Last updated on June 27, 2023
Rheumatoid arthritis is a very common condition that affects up to one in ninety people worldwide. It affects more women than men but it can affect anybody – from children right through to older people. It’s a disease where the immune system suddenly wreaks vengeance upon the joint tissue and other parts of your body.
White cells which normally should be protecting you from viruses, germs and cancer cells suddenly turn feral and will start attacking your joints. Causing those joints to become painful, red, tender and swollen. Sometimes it just affects one joint but often it affects every joint in the body. Generally leaving the spine alone, but every other joint is fair game.
People often think they have just had a bad virus for a few days but the condition gets worse and worse. Typically people feel quite tired and unwell and even get the odd rash and fever, so it’s easy to see why you might think that it is a virus at first. But it just doesn’t go away and it gets progressively worse.
Rheumatoid arthritis can also affect other parts of the body. Sometimes moving on from the joints to the lungs, the eyes and the skin.
When it is most active, the disease can make you very, very tired and just feel awful. Many people have to stop working and often have to stay home as it can be very disabling. Even in young toddlers, it will negatively impact feeding, walking and weight bearing. Older people will have to go to hospital sometimes because they are so disabled by the disease.
The classic signs are that a person will come through the door, or sadly, literally limp through the door, with terribly swollen feet, fingers, wrists and elbows. Feeling very sore and stiff with joints that look warm, pink and red and be very tender to touch. Morning stiffness is most common, causing people to have trouble getting out of bed, have trouble getting up off the couch and just moving once they have been sitting or lying down for a while.
Once upon a time, the treatments for rheumatoid arthritis were not great. When I first qualified as a young doctor in the early 1980s, all we had available for our patients were high dose aspirin and really toxic drugs like Gold.
Medications available to rheumatologists now are very effective in turning off the disease, enabling people to go back to a normal life. The challenge is to find the right combination of therapies for each person and, at last count, there were over 20 different therapies for rheumatoid arthritis.
It’s like finding a pair of shoes to comfortably fit your feet or a suit to fit you perfectly. The treatments are very individualised now. There are gentle options right through to incredibly powerful treatments. We need to make the choice of medications depending on how severe the disease is, how early we have the chance to intervene in managing the disease and on each person’s individual response to therapy.
Natural therapies do help with options like Fish Oil and Turmeric being helpful in relieving pain. But these natural therapies do not have a role in actively turning off the disease.

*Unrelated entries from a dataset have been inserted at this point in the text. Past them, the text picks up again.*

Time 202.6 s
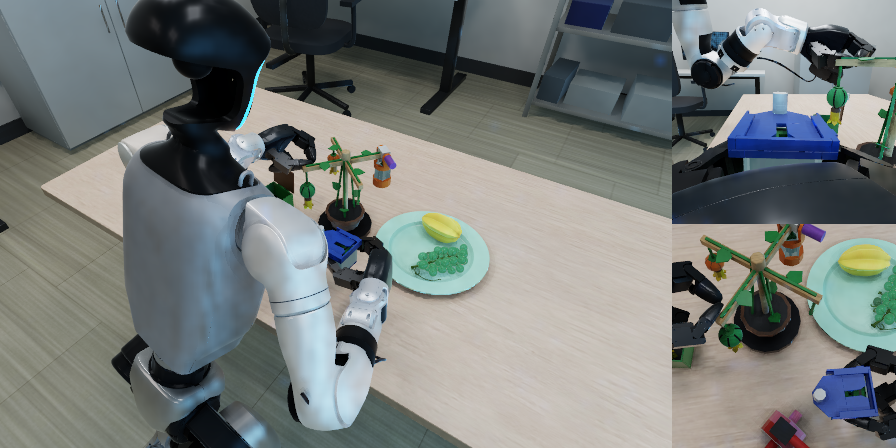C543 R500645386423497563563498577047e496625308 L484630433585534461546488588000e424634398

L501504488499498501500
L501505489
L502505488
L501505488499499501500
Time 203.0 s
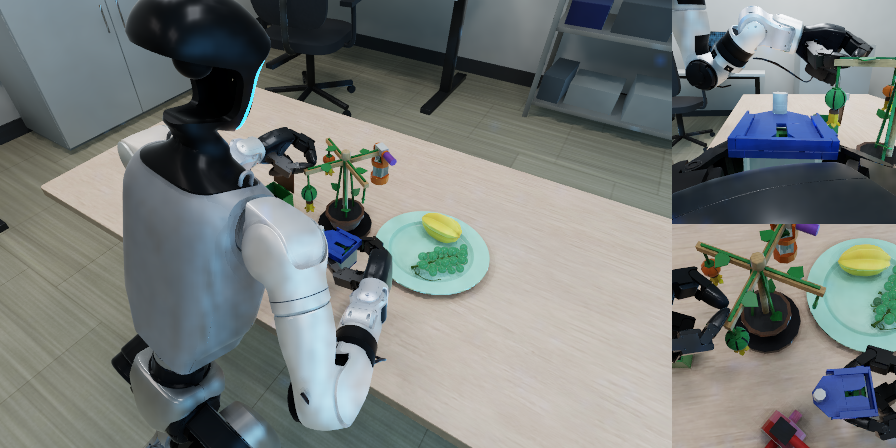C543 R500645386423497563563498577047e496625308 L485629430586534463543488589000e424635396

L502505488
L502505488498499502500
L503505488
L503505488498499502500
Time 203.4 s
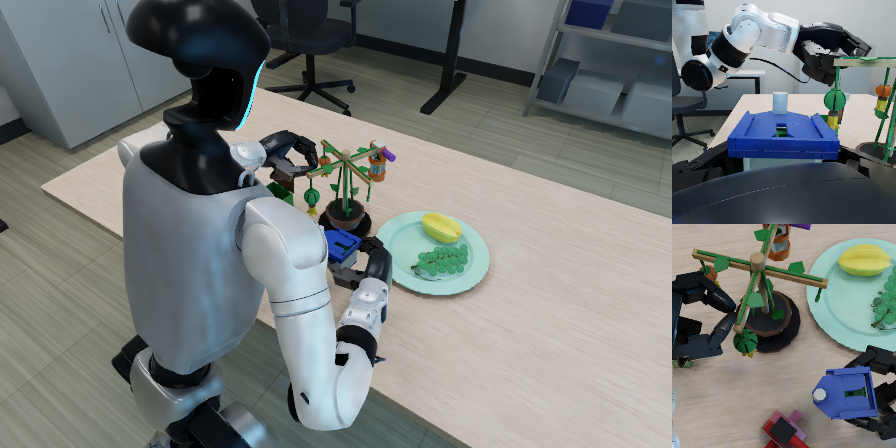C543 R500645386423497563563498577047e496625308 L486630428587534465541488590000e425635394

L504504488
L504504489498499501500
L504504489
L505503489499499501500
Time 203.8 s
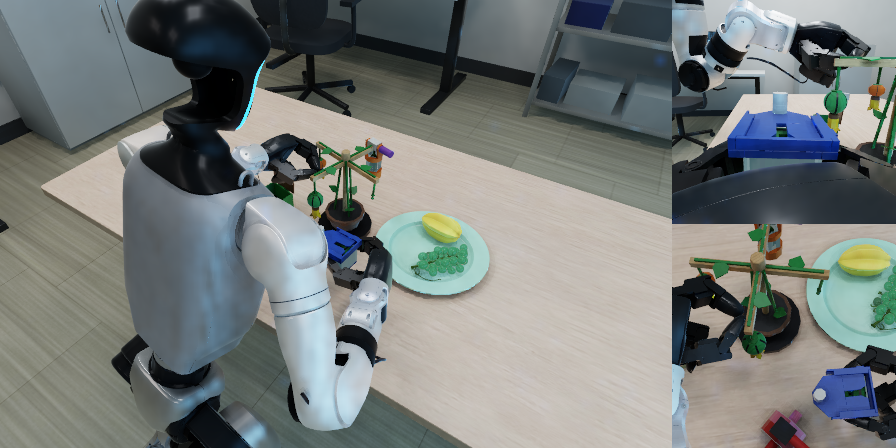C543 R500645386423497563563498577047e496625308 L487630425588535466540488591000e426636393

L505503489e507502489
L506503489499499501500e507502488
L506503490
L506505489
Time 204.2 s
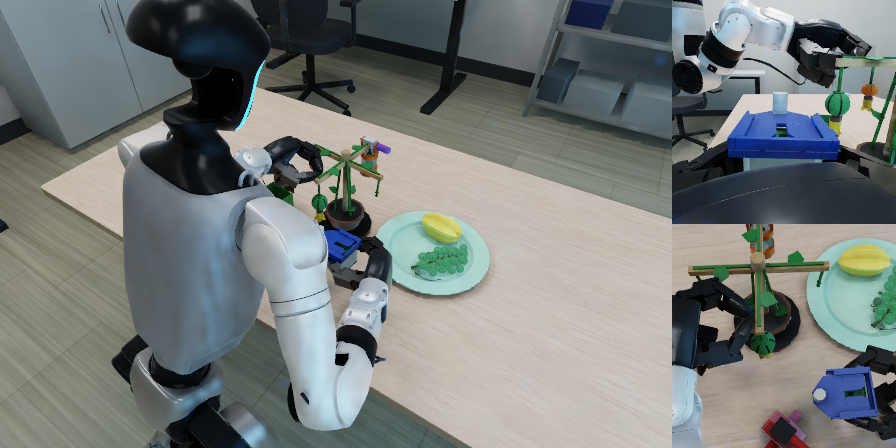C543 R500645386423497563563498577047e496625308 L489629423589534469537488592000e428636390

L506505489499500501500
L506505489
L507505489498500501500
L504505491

We expect now for people to become completely well, although occasionally, even well people will have the odd flare. Similar to conditions like asthma, where people can be very well most of the time, but still need to use their puffers from time to time, folk with rheumatoid arthritis that is stable can still have the odd flare and need a bit of extra treatment.
The term we use now is “treat to target”. And the target is for people to be pain free, fit and well and have no signs of the disease. When people aren’t treated effectively, the disease can damage the joints. In fact, tissue can build up in the joint which actually eats away the bones and the ligaments. Many patients who have had the disease since the 1950’s and 60’s will have very destroyed joints.
In my clinic, I have new patients that look completely well and normal, compared with older patients from 30 or 40 years ago who have quite damaged joints and have had to go through multiple joint replacement surgeries over the years. There has been a tremendous change in treatments and expectations of outcome in the last 20 or 30 years.
So we very strongly encourage early diagnosis and early treatment. The faster we start treatment, the quicker people get better and our expectation is that people will fully recover from the pain, swelling and stiffness and lead a normal, healthy life. Having children, playing sport and travelling widely. But still having to keep in touch with their doctor regularly to make sure things continue to go well.